The long-striding Deep Impact, winner of 10 of his 11 starts including the Japanese Triple Crown last year, is the one they all have to hold off.
The best horse Japan has yet produced has beaten decent rivals with sometimes contemptuous ease. He has formidable finishing speed and trainer Yasuo Ikee has given him a long acclimatisation in France. But Deep Impact, who has won over distances from 10 furlongs to two miles, prefers fast ground and at Longchamp come October the surface of the track is traditionally more oeufs à la neige than crème brûlée.
There is another question mark, too. The man who will be keenest to see Deep Impact first past the post is Yutaka Take. The Japanese jockey was pilloried after his Arc ride on Peter Chapple-Hyam’s White Muzzle in 1993, when they finished sixth to Urban Sea after Take began his run from the back far too late. Some blamed the jockey, too, for Deep Impact’s only defeat, coming late against Heart’s Cry in the Arima Kinen race at Nakayama last December and being pipped at the post. The case for the defence says that Deep Impact was suffering from a long season on that occasion and that Take, who is married to a popular actress and enjoys pop star status at home where fans in the paddock hold up his picture, is a highly capable jockey who has suffered unfairly for one mistake. He has, after all, won more than 50 Group One contests around the world.
But it is worrying that Deep Impact tends to be brought wide and with a late run. The smaller than usual field may ease the traffic problems but it will not be easy to come from behind against a horse such as Hurricane Run, especially as he will be ridden by the incomparable Kieren Fallon, the man smarting with grievance over his ban from English racing until his corruption court case is determined and with a point to prove at the big venues where he can still ride.
Hurricane Run, the best in the world in 2005, was not quite the same force this year, though, when scrambling home in the King George at Ascot in July.
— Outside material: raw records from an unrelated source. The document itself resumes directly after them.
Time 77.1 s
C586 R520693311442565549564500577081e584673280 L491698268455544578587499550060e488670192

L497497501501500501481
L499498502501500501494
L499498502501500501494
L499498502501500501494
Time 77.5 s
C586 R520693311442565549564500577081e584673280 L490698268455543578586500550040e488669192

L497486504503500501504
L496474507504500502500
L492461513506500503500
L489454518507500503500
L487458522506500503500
He was narrowly beaten in a rather less than serious Arc trial, and the fact that Fabre flirted with running him in the Irish Champion Stakes instead suggested to many that the trainer is keener on the chances of Shirocco, who has been prepared for the Arc all season.
The five-year-old Shirocco, who won the Breeders Cup Turf in the US for Fabre not long after joining his stable last year, and this year’s Coronation Cup, will relish any cut in the ground. But the horses he beat in the Coronation Cup, Enforcer and Ace, have not shown much form since, thus
calling in to question the quality of that victory.
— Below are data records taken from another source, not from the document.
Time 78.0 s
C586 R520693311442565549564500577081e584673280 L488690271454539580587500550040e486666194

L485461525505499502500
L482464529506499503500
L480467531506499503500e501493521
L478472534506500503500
Yet even if you were bold enough to discard both Hurricane Run and Shirocco, Fabre could still supply the winner with Rail Link, who won the Prix Niel impressively with subsequent Group One winner Youmzain well beaten.
Marcus Tregoning, trainer of Sir Percy, had been hoping to send the winner of the Epsom Derby to Longchamp, encouraged by the good record of three year olds in the race. Sir Percy misses his chance because of a shoulder injury but the reasoning was sound. The Classic generation of three year olds has won 10 of the past 12 Arcs, which must advertise Rail Link’s chances. Prix Niel winners also have an impressive record in the big race.
Another three year old with a lively chance is Sixties Icon. Trainer Jeremy Noseda’s colt was one of the most impressive St Leger winners in years, and Mick Kinane and Frankie Dettori have been jostling for the ride. But Sixties Icon, supplemented for the race at a cost of €60,000, will have a hoodoo to beat. With the race coming so soon after the longest English Classic, the record of St Leger winners in the Arc has been poor, though the great Nijinsky was second and Alleged won the Arc after finishing second in the Leger.
The best advice for this late-season race is to go for the fresh horses, so my idea of the 1-2-3 is Deep Impact, Rail Link and Shirocco.